如何清理特定字符串的列表并返回清理后的列表或无

Question

I need to write a function to answer these specifications:

clean_list( [],s1] = NONE

clean_list( xs, "") = NONE

clean_list ([s1, s1, s1, s1], s1) = NONE

clean_list([s1, s2, s3, s2, s1], s3) = [s1, s2, s2, s1]

where s1 , s2 , s3 are some strings and xs a list of strings.

I was able to do it using the two helper functions is_into(xs: string list, s1: string) -> bool and remove(xs: string list, s1: string) -> string list but it seems ugly to recurse twice through the list.

clean_list(xs: string list, s1: string) =
    case (xs, s1) of
         ( [], _ ) => NONE
        |( _, "" ) => NONE
        |( _, _) => if is_into(xs, s1)
                    then remove(xs, s1)
                    else NONE

Is there a way to do it without recursing in the list twice (once in is_into and once in remove )?

Note: None of builtin functions are to be used.

Sorry i forgot an important case in the specifications

clean_list ([s1, s2, s3, s4], s10] = NONE

Answer 1

Your clean_list function doesn't typecheck since some branches have type 'a option and others have type 'b list .
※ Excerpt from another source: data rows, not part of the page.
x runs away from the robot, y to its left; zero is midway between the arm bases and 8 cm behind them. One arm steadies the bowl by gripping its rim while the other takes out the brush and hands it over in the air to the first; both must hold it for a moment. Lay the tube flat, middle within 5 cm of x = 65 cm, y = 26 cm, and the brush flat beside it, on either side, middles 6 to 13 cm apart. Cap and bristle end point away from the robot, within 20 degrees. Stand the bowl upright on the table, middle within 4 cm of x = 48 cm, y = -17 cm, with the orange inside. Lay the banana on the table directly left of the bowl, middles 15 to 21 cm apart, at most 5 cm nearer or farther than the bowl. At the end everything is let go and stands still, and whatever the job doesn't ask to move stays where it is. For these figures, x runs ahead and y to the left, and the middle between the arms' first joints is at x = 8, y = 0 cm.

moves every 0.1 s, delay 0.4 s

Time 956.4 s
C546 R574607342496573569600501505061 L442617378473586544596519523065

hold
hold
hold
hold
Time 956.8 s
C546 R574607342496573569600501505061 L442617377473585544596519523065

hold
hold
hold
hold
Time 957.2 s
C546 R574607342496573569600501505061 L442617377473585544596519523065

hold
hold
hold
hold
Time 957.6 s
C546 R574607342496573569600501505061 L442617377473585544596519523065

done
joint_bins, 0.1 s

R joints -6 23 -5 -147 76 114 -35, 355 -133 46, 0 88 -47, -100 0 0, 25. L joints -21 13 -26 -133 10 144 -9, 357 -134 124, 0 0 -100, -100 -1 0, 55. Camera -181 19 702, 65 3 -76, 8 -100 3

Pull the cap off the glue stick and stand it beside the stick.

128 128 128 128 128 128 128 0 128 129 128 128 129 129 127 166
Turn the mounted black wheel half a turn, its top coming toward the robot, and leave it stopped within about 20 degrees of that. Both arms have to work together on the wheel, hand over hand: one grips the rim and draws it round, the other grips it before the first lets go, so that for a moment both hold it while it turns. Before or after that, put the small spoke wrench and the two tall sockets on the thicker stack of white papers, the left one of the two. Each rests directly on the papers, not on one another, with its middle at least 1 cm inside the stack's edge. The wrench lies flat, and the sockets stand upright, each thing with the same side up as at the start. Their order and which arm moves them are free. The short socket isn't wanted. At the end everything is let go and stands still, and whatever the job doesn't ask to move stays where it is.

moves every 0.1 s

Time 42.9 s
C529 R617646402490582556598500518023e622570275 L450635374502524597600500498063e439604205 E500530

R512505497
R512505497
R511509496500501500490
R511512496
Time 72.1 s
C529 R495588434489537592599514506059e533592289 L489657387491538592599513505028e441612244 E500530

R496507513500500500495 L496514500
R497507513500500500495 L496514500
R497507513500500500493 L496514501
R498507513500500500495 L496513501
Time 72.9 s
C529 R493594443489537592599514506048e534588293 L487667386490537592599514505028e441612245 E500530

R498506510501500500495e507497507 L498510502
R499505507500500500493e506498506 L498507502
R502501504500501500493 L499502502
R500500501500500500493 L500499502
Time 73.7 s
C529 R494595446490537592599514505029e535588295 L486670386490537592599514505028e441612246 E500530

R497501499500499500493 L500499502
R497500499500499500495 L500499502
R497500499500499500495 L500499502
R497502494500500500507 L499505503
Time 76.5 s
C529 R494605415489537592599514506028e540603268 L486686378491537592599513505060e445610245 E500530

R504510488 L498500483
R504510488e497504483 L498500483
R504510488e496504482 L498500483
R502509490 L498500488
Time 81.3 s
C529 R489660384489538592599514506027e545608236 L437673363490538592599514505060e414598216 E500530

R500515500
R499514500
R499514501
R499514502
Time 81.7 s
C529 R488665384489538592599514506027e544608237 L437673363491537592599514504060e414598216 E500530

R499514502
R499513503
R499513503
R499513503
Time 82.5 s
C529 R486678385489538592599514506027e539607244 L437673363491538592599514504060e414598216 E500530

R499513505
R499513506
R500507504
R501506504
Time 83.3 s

Assuming you would like to return 'b list , NONE should be replaced by [] . You can use pattern matching recursively on clean_list to avoid the need of auxiliary functions:

fun clean_list(xs: string list, s1: string) =
    case (xs, s1) of
      ([], _) => []
    | (_, "") => []
    | (x::xs', _) => if x = s1 
                     then clean_list(xs', s1)
                     else x::clean_list(xs', s1)

Answer 2

You can easily go through the list once, element by element and removing all that matches the given string, returning SOME lst at the end, where lst is the resulting list

fun clean_list ([], _ ) = NONE
  | clean_list (_, "") = NONE
  | clean_list (xs, str) =
    let
      fun clean_list' [] = []
        | clean_list' (x::xs) =
          if x = str then
            clean_list' xs
          else
            x :: clean_list' xs
    in
      SOME (clean_list' xs)
    end

Update

I noticed that the above code actually doesn't handle the case: clean_list ([s1, s1, s1, s1], s1) = NONE . However this is an easy fix.

I can see that given your new updated specification, that if the element is not in the list in the first place, then NONE should be returned. This is the same as saying, if no elements was removed while going through all the elements, then return NONE .

Hopefully you can see that this can be implemented by added an extra Boolean argument to the helper function, initially setting it to false, and then passing along its value in each recursive call, except in the case where an element is removed, here it can always be set to true.

This can then be used to determine weather to return the SOME lst , where lst is the resulting list, or NONE if no elements was removed.

Given these two things, that needs to be fixed, it would probably bee a good idea to have the helper function built up its result in an accumulating argument, instead. This way you have full control and can easily return NONE when the accumulating list is empty at the end.